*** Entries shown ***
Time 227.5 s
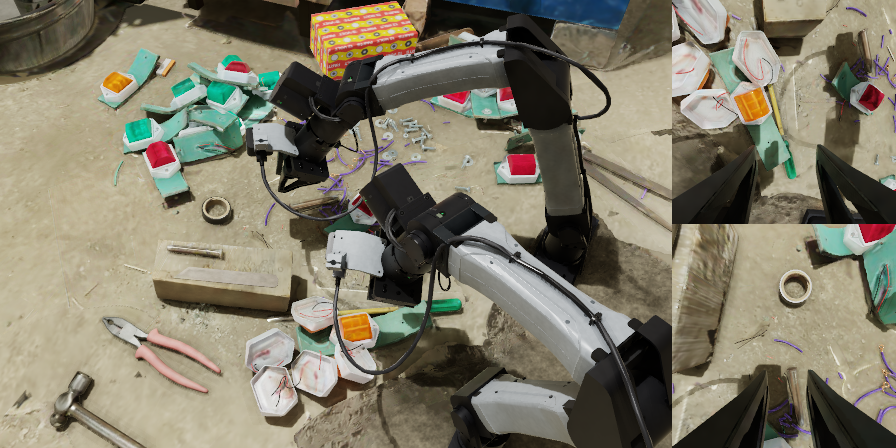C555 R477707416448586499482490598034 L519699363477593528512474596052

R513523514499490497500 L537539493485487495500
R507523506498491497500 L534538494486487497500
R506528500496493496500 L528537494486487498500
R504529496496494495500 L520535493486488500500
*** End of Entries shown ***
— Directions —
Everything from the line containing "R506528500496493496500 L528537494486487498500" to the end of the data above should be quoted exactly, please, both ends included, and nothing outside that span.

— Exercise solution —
R506528500496493496500 L528537494486487498500
R504529496496494495500 L520535493486488500500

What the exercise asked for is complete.